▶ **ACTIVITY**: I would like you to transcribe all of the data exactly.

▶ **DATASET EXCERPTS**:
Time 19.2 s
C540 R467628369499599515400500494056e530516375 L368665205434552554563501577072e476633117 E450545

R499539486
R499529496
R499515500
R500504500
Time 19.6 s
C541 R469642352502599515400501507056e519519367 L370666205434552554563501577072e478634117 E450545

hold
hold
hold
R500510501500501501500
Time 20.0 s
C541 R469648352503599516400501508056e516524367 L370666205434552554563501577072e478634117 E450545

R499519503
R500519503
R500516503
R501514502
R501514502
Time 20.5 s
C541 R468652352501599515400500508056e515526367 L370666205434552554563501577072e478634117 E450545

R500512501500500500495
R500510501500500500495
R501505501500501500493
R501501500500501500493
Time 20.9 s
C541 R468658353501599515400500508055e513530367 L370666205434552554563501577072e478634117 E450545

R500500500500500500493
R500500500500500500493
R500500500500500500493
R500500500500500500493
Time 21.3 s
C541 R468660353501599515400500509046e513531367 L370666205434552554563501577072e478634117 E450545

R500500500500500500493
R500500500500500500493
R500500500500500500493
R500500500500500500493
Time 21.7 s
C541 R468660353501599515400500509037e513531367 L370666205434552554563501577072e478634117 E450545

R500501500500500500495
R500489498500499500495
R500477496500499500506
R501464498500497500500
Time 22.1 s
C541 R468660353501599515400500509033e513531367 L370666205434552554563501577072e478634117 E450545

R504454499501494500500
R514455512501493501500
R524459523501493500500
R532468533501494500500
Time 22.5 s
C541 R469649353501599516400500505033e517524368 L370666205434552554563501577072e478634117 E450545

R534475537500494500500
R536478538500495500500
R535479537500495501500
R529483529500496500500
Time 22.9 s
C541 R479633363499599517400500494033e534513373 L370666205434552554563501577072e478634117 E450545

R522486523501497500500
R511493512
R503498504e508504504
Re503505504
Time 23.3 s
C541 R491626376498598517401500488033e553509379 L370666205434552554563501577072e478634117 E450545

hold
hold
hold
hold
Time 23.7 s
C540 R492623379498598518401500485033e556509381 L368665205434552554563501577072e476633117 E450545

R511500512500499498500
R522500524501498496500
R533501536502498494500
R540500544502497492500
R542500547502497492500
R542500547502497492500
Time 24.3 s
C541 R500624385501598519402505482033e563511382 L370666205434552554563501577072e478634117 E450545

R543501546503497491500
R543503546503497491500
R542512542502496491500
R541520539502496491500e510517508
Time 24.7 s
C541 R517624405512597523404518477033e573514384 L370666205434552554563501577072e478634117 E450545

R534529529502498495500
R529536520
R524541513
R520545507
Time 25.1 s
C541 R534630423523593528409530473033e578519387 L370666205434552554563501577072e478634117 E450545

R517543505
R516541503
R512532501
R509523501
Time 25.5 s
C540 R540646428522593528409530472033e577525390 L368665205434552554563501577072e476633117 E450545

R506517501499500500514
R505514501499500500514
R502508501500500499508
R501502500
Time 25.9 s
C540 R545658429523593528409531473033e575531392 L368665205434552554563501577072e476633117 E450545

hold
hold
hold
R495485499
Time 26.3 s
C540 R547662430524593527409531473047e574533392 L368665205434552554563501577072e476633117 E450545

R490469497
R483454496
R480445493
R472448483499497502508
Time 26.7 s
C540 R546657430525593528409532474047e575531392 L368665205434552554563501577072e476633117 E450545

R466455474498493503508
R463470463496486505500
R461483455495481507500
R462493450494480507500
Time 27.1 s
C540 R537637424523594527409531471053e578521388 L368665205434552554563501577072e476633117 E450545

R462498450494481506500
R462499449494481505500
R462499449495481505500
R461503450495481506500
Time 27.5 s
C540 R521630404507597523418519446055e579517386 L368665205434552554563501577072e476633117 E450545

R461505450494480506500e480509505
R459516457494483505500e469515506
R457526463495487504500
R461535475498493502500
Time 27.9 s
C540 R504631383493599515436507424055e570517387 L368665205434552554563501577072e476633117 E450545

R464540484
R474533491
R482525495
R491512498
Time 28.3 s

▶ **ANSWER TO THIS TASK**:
Time 19.2 s
C540 R467628369499599515400500494056e530516375 L368665205434552554563501577072e476633117 E450545

R499539486
R499529496
R499515500
R500504500
Time 19.6 s
C541 R469642352502599515400501507056e519519367 L370666205434552554563501577072e478634117 E450545

hold
hold
hold
R500510501500501501500
Time 20.0 s
C541 R469648352503599516400501508056e516524367 L370666205434552554563501577072e478634117 E450545

R499519503
R500519503
R500516503
R501514502
R501514502
Time 20.5 s
C541 R468652352501599515400500508056e515526367 L370666205434552554563501577072e478634117 E450545

R500512501500500500495
R500510501500500500495
R501505501500501500493
R501501500500501500493
Time 20.9 s
C541 R468658353501599515400500508055e513530367 L370666205434552554563501577072e478634117 E450545

R500500500500500500493
R500500500500500500493
R500500500500500500493
R500500500500500500493
Time 21.3 s
C541 R468660353501599515400500509046e513531367 L370666205434552554563501577072e478634117 E450545

R500500500500500500493
R500500500500500500493
R500500500500500500493
R500500500500500500493
Time 21.7 s
C541 R468660353501599515400500509037e513531367 L370666205434552554563501577072e478634117 E450545

R500501500500500500495
R500489498500499500495
R500477496500499500506
R501464498500497500500
Time 22.1 s
C541 R468660353501599515400500509033e513531367 L370666205434552554563501577072e478634117 E450545

R504454499501494500500
R514455512501493501500
R524459523501493500500
R532468533501494500500
Time 22.5 s
C541 R469649353501599516400500505033e517524368 L370666205434552554563501577072e478634117 E450545

R534475537500494500500
R536478538500495500500
R535479537500495501500
R529483529500496500500
Time 22.9 s
C541 R479633363499599517400500494033e534513373 L370666205434552554563501577072e478634117 E450545

R522486523501497500500
R511493512
R503498504e508504504
Re503505504
Time 23.3 s
C541 R491626376498598517401500488033e553509379 L370666205434552554563501577072e478634117 E450545

hold
hold
hold
hold
Time 23.7 s
C540 R492623379498598518401500485033e556509381 L368665205434552554563501577072e476633117 E450545

R511500512500499498500
R522500524501498496500
R533501536502498494500
R540500544502497492500
R542500547502497492500
R542500547502497492500
Time 24.3 s
C541 R500624385501598519402505482033e563511382 L370666205434552554563501577072e478634117 E450545

R543501546503497491500
R543503546503497491500
R542512542502496491500
R541520539502496491500e510517508
Time 24.7 s
C541 R517624405512597523404518477033e573514384 L370666205434552554563501577072e478634117 E450545

R534529529502498495500
R529536520
R524541513
R520545507
Time 25.1 s
C541 R534630423523593528409530473033e578519387 L370666205434552554563501577072e478634117 E450545

R517543505
R516541503
R512532501
R509523501
Time 25.5 s
C540 R540646428522593528409530472033e577525390 L368665205434552554563501577072e476633117 E450545

R506517501499500500514
R505514501499500500514
R502508501500500499508
R501502500
Time 25.9 s
C540 R545658429523593528409531473033e575531392 L368665205434552554563501577072e476633117 E450545

hold
hold
hold
R495485499
Time 26.3 s
C540 R547662430524593527409531473047e574533392 L368665205434552554563501577072e476633117 E450545

R490469497
R483454496
R480445493
R472448483499497502508
Time 26.7 s
C540 R546657430525593528409532474047e575531392 L368665205434552554563501577072e476633117 E450545

R466455474498493503508
R463470463496486505500
R461483455495481507500
R462493450494480507500
Time 27.1 s
C540 R537637424523594527409531471053e578521388 L368665205434552554563501577072e476633117 E450545

R462498450494481506500
R462499449494481505500
R462499449495481505500
R461503450495481506500
Time 27.5 s
C540 R521630404507597523418519446055e579517386 L368665205434552554563501577072e476633117 E450545

R461505450494480506500e480509505
R459516457494483505500e469515506
R457526463495487504500
R461535475498493502500
Time 27.9 s
C540 R504631383493599515436507424055e570517387 L368665205434552554563501577072e476633117 E450545

R464540484
R474533491
R482525495
R491512498
Time 28.3 s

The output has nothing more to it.